ARPAnet was the small network of individual computers connected by leased lines that marked the beginning of today's global data networks. Being an experimental network mainly serving the purpose to test the feasibility of wide area networks, the possibility of remote computing, it was created for resource sharing between research institutions, not for messaging services like E-mail. Although research was sponsored by US military, ARPAnet was not designed for directly martial use but to support military-related research.

In 1969 ARPANET went online and links the first two computers, one of them located at the University of California, Los Angeles, the other at the Stanford Research Institute.

But ARPAnet has not become widely accepted before it was demonstrated in action to a public of computer experts at the First International Conference on Computers and Communication in Washington, D. C. in 1972.

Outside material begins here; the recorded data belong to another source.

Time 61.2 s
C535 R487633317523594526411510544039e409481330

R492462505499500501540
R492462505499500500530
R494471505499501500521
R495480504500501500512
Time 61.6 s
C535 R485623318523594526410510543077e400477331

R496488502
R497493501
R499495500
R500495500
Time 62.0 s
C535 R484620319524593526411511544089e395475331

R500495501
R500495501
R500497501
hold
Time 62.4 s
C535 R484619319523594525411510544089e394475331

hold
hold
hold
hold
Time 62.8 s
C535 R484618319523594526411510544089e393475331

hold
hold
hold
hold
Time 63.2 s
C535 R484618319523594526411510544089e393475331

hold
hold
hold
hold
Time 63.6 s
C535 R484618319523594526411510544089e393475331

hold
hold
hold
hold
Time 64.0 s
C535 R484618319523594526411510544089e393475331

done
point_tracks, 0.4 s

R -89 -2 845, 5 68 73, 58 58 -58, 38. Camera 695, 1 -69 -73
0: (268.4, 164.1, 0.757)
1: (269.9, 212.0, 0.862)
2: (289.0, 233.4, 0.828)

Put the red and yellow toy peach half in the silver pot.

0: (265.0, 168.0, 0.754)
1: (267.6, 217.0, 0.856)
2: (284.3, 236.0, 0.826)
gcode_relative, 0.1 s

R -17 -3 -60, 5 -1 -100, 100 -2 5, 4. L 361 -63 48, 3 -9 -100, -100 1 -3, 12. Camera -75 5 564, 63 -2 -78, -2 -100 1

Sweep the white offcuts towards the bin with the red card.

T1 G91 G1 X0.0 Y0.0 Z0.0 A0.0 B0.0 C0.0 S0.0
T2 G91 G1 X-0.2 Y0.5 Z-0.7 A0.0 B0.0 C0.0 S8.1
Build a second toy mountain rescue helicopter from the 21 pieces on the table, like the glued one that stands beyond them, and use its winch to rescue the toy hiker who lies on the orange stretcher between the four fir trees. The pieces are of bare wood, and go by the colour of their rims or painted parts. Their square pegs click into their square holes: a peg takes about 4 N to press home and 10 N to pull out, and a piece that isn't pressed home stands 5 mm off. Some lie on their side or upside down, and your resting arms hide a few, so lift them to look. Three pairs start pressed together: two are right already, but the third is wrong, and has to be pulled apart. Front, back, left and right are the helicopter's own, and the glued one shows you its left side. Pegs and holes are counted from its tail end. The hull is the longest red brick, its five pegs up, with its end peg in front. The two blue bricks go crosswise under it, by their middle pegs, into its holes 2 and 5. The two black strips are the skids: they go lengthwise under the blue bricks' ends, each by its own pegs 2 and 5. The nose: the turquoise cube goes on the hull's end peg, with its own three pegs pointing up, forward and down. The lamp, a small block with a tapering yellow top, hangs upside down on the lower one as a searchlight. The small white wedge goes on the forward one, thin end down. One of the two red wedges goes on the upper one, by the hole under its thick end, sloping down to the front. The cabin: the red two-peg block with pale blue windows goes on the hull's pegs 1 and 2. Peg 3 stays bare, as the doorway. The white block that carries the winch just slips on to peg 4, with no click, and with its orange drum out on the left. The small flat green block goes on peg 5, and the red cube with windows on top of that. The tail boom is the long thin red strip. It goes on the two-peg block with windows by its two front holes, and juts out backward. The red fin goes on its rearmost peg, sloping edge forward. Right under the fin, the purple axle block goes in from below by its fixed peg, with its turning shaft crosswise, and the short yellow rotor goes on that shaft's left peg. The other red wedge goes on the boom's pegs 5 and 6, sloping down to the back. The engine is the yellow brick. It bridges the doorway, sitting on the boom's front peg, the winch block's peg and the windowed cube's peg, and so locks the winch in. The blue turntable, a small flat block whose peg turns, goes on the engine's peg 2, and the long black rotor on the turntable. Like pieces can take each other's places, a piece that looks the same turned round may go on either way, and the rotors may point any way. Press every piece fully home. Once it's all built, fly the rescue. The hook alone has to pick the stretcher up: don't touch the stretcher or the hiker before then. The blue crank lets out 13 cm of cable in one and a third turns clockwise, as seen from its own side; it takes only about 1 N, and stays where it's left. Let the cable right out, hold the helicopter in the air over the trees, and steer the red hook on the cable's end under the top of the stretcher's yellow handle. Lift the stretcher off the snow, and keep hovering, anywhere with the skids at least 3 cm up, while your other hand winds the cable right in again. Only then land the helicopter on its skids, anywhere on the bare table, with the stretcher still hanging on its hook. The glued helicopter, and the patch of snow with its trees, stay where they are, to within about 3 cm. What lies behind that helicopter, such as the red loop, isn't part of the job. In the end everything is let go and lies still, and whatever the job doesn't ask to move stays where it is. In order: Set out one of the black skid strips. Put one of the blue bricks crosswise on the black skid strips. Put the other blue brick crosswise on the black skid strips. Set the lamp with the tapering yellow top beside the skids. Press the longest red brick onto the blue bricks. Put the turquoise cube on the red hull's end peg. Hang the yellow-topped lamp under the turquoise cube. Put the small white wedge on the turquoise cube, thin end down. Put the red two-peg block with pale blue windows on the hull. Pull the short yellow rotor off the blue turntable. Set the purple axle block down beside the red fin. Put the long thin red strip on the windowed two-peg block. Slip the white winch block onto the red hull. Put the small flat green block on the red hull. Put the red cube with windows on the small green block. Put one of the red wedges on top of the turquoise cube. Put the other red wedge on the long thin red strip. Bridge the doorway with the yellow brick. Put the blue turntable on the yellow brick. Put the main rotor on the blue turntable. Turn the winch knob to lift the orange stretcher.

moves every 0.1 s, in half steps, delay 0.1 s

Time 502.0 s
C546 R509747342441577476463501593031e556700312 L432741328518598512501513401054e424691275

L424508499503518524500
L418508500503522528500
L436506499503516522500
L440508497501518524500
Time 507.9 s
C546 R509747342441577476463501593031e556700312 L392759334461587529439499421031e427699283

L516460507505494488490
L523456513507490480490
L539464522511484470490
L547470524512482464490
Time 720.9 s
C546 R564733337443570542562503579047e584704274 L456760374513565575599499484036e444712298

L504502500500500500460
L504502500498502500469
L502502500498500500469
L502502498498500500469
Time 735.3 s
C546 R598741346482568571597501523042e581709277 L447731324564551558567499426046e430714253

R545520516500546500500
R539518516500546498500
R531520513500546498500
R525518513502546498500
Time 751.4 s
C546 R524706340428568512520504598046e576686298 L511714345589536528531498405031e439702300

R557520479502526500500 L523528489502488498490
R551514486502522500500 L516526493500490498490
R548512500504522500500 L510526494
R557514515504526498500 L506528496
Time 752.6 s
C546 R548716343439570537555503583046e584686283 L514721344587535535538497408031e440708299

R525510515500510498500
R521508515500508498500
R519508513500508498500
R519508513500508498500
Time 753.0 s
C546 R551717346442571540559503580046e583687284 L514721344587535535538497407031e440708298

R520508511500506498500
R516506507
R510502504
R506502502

Before it was decommissioned in 1990, NSFnet, a network of scientific and academic computers funded by the National Science Foundation, and a separate new military network went online in 1986. In 1988 the first private Internet service providers offered a general public access to NSFnet. Beginning in 1995, after having become the backbone of the Internet in the USA, NSFnet was turned over to a consortium of commercial backbone providers. This and the launch of the World Wide Web added to the success of the global data network we call the Net.

In the USA commercial users already outnumbered military and academic users in 1994.

Despite the rapid growth of the Net, most computers linked to it are still located in the United States.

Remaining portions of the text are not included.